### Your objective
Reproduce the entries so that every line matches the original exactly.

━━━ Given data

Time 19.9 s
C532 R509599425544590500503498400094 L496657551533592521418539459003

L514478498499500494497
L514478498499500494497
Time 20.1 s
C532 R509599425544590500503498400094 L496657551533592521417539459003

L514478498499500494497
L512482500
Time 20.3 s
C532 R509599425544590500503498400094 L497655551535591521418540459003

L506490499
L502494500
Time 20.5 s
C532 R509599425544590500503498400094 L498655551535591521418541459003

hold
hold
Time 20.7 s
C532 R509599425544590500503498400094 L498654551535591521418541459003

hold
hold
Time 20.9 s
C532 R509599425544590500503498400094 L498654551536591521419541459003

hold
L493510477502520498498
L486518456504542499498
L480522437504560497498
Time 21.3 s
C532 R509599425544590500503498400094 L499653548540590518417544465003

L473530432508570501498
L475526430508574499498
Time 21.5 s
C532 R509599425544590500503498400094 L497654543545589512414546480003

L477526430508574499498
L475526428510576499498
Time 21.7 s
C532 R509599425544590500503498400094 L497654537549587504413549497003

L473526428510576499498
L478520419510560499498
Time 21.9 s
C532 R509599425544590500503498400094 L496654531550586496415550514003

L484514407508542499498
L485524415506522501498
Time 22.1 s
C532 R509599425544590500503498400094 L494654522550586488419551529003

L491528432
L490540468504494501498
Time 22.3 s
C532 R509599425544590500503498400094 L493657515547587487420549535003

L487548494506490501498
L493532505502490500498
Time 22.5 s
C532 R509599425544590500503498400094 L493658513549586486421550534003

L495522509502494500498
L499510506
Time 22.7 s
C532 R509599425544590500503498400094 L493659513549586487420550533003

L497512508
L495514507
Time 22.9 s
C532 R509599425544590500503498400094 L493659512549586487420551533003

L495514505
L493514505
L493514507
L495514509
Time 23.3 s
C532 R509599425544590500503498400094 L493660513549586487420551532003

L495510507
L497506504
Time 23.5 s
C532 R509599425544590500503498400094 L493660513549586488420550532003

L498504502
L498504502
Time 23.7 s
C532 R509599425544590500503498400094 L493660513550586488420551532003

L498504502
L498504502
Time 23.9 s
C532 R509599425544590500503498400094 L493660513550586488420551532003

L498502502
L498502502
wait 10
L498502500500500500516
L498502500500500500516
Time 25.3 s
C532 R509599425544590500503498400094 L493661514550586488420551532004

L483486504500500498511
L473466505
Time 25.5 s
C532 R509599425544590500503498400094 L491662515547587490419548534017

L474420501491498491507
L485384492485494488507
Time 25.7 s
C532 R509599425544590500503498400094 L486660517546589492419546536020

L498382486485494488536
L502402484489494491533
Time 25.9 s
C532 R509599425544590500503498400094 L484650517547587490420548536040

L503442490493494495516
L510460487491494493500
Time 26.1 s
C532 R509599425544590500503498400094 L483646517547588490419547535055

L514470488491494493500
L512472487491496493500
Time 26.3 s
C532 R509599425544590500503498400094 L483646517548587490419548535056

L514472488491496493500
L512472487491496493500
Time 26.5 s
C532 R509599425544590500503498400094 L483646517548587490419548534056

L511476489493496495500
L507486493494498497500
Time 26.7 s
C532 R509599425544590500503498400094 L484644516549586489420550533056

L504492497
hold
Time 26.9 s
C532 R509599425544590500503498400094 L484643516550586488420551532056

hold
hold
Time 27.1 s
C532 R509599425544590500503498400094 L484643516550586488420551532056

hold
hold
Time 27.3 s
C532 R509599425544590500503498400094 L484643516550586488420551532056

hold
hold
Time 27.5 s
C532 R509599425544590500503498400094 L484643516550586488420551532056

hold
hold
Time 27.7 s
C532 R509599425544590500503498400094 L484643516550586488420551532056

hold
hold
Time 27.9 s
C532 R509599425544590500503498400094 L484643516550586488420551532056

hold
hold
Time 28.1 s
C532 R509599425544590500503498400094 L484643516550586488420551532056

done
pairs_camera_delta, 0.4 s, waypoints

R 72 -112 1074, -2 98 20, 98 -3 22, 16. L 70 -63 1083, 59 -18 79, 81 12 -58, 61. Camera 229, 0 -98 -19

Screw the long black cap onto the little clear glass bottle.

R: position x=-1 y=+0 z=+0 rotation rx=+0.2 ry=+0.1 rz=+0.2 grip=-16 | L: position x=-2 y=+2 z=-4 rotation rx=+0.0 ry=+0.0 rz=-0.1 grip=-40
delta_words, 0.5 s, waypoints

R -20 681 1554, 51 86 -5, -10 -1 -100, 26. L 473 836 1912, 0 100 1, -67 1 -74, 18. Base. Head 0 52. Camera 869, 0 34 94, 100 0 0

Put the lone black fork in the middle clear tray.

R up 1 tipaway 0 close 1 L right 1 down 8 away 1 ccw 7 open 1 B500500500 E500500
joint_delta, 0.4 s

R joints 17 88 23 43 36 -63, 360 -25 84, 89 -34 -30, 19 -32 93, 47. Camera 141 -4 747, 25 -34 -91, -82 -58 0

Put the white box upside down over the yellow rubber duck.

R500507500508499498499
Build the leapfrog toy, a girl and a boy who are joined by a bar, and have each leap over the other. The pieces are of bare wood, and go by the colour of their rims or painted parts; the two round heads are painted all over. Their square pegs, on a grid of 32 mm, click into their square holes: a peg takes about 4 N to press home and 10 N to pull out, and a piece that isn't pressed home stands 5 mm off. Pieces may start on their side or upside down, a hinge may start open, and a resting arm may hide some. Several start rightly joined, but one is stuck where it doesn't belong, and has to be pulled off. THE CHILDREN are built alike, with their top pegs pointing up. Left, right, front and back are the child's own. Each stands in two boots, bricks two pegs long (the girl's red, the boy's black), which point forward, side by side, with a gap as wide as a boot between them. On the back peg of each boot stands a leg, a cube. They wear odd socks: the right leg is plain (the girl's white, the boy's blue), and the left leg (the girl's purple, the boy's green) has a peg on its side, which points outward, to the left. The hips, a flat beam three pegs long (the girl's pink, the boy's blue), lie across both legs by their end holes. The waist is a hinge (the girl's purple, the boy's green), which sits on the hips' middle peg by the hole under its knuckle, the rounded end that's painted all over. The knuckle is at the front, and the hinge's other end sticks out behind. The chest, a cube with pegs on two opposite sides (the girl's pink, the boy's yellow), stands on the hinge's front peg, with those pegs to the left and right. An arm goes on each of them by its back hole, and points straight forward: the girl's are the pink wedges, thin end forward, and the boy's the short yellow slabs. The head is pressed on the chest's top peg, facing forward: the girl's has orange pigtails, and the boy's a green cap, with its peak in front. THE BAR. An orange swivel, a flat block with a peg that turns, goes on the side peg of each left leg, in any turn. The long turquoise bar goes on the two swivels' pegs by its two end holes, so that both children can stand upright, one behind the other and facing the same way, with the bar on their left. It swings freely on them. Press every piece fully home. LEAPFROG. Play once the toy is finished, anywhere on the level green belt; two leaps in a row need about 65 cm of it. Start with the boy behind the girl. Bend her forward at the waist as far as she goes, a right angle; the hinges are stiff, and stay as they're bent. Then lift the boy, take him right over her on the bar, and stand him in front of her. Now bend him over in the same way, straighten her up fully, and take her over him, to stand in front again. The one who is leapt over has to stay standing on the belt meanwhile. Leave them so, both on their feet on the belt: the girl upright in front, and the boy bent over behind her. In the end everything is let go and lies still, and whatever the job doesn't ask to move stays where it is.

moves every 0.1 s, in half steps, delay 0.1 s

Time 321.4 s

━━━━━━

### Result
Time 19.9 s
C532 R509599425544590500503498400094 L496657551533592521418539459003

L514478498499500494497
L514478498499500494497
Time 20.1 s
C532 R509599425544590500503498400094 L496657551533592521417539459003

L514478498499500494497
L512482500
Time 20.3 s
C532 R509599425544590500503498400094 L497655551535591521418540459003

L506490499
L502494500
Time 20.5 s
C532 R509599425544590500503498400094 L498655551535591521418541459003

hold
hold
Time 20.7 s
C532 R509599425544590500503498400094 L498654551535591521418541459003

hold
hold
Time 20.9 s
C532 R509599425544590500503498400094 L498654551536591521419541459003

hold
L493510477502520498498
L486518456504542499498
L480522437504560497498
Time 21.3 s
C532 R509599425544590500503498400094 L499653548540590518417544465003

L473530432508570501498
L475526430508574499498
Time 21.5 s
C532 R509599425544590500503498400094 L497654543545589512414546480003

L477526430508574499498
L475526428510576499498
Time 21.7 s
C532 R509599425544590500503498400094 L497654537549587504413549497003

L473526428510576499498
L478520419510560499498
Time 21.9 s
C532 R509599425544590500503498400094 L496654531550586496415550514003

L484514407508542499498
L485524415506522501498
Time 22.1 s
C532 R509599425544590500503498400094 L494654522550586488419551529003

L491528432
L490540468504494501498
Time 22.3 s
C532 R509599425544590500503498400094 L493657515547587487420549535003

L487548494506490501498
L493532505502490500498
Time 22.5 s
C532 R509599425544590500503498400094 L493658513549586486421550534003

L495522509502494500498
L499510506
Time 22.7 s
C532 R509599425544590500503498400094 L493659513549586487420550533003

L497512508
L495514507
Time 22.9 s
C532 R509599425544590500503498400094 L493659512549586487420551533003

L495514505
L493514505
L493514507
L495514509
Time 23.3 s
C532 R509599425544590500503498400094 L493660513549586487420551532003

L495510507
L497506504
Time 23.5 s
C532 R509599425544590500503498400094 L493660513549586488420550532003

L498504502
L498504502
Time 23.7 s
C532 R509599425544590500503498400094 L493660513550586488420551532003

L498504502
L498504502
Time 23.9 s
C532 R509599425544590500503498400094 L493660513550586488420551532003

L498502502
L498502502
wait 10
L498502500500500500516
L498502500500500500516
Time 25.3 s
C532 R509599425544590500503498400094 L493661514550586488420551532004

L483486504500500498511
L473466505
Time 25.5 s
C532 R509599425544590500503498400094 L491662515547587490419548534017

L474420501491498491507
L485384492485494488507
Time 25.7 s
C532 R509599425544590500503498400094 L486660517546589492419546536020

L498382486485494488536
L502402484489494491533
Time 25.9 s
C532 R509599425544590500503498400094 L484650517547587490420548536040

L503442490493494495516
L510460487491494493500
Time 26.1 s
C532 R509599425544590500503498400094 L483646517547588490419547535055

L514470488491494493500
L512472487491496493500
Time 26.3 s
C532 R509599425544590500503498400094 L483646517548587490419548535056

L514472488491496493500
L512472487491496493500
Time 26.5 s
C532 R509599425544590500503498400094 L483646517548587490419548534056

L511476489493496495500
L507486493494498497500
Time 26.7 s
C532 R509599425544590500503498400094 L484644516549586489420550533056

L504492497
hold
Time 26.9 s
C532 R509599425544590500503498400094 L484643516550586488420551532056

hold
hold
Time 27.1 s
C532 R509599425544590500503498400094 L484643516550586488420551532056

hold
hold
Time 27.3 s
C532 R509599425544590500503498400094 L484643516550586488420551532056

hold
hold
Time 27.5 s
C532 R509599425544590500503498400094 L484643516550586488420551532056

hold
hold
Time 27.7 s
C532 R509599425544590500503498400094 L484643516550586488420551532056

hold
hold
Time 27.9 s
C532 R509599425544590500503498400094 L484643516550586488420551532056

hold
hold
Time 28.1 s
C532 R509599425544590500503498400094 L484643516550586488420551532056

done
pairs_camera_delta, 0.4 s, waypoints

R 72 -112 1074, -2 98 20, 98 -3 22, 16. L 70 -63 1083, 59 -18 79, 81 12 -58, 61. Camera 229, 0 -98 -19

Screw the long black cap onto the little clear glass bottle.

R: position x=-1 y=+0 z=+0 rotation rx=+0.2 ry=+0.1 rz=+0.2 grip=-16 | L: position x=-2 y=+2 z=-4 rotation rx=+0.0 ry=+0.0 rz=-0.1 grip=-40
delta_words, 0.5 s, waypoints

R -20 681 1554, 51 86 -5, -10 -1 -100, 26. L 473 836 1912, 0 100 1, -67 1 -74, 18. Base. Head 0 52. Camera 869, 0 34 94, 100 0 0

Put the lone black fork in the middle clear tray.

R up 1 tipaway 0 close 1 L right 1 down 8 away 1 ccw 7 open 1 B500500500 E500500
joint_delta, 0.4 s

R joints 17 88 23 43 36 -63, 360 -25 84, 89 -34 -30, 19 -32 93, 47. Camera 141 -4 747, 25 -34 -91, -82 -58 0

Put the white box upside down over the yellow rubber duck.

R500507500508499498499
Build the leapfrog toy, a girl and a boy who are joined by a bar, and have each leap over the other. The pieces are of bare wood, and go by the colour of their rims or painted parts; the two round heads are painted all over. Their square pegs, on a grid of 32 mm, click into their square holes: a peg takes about 4 N to press home and 10 N to pull out, and a piece that isn't pressed home stands 5 mm off. Pieces may start on their side or upside down, a hinge may start open, and a resting arm may hide some. Several start rightly joined, but one is stuck where it doesn't belong, and has to be pulled off. THE CHILDREN are built alike, with their top pegs pointing up. Left, right, front and back are the child's own. Each stands in two boots, bricks two pegs long (the girl's red, the boy's black), which point forward, side by side, with a gap as wide as a boot between them. On the back peg of each boot stands a leg, a cube. They wear odd socks: the right leg is plain (the girl's white, the boy's blue), and the left leg (the girl's purple, the boy's green) has a peg on its side, which points outward, to the left. The hips, a flat beam three pegs long (the girl's pink, the boy's blue), lie across both legs by their end holes. The waist is a hinge (the girl's purple, the boy's green), which sits on the hips' middle peg by the hole under its knuckle, the rounded end that's painted all over. The knuckle is at the front, and the hinge's other end sticks out behind. The chest, a cube with pegs on two opposite sides (the girl's pink, the boy's yellow), stands on the hinge's front peg, with those pegs to the left and right. An arm goes on each of them by its back hole, and points straight forward: the girl's are the pink wedges, thin end forward, and the boy's the short yellow slabs. The head is pressed on the chest's top peg, facing forward: the girl's has orange pigtails, and the boy's a green cap, with its peak in front. THE BAR. An orange swivel, a flat block with a peg that turns, goes on the side peg of each left leg, in any turn. The long turquoise bar goes on the two swivels' pegs by its two end holes, so that both children can stand upright, one behind the other and facing the same way, with the bar on their left. It swings freely on them. Press every piece fully home. LEAPFROG. Play once the toy is finished, anywhere on the level green belt; two leaps in a row need about 65 cm of it. Start with the boy behind the girl. Bend her forward at the waist as far as she goes, a right angle; the hinges are stiff, and stay as they're bent. Then lift the boy, take him right over her on the bar, and stand him in front of her. Now bend him over in the same way, straighten her up fully, and take her over him, to stand in front again. The one who is leapt over has to stay standing on the belt meanwhile. Leave them so, both on their feet on the belt: the girl upright in front, and the boy bent over behind her. In the end everything is let go and lies still, and whatever the job doesn't ask to move stays where it is.

moves every 0.1 s, in half steps, delay 0.1 s

Time 321.4 s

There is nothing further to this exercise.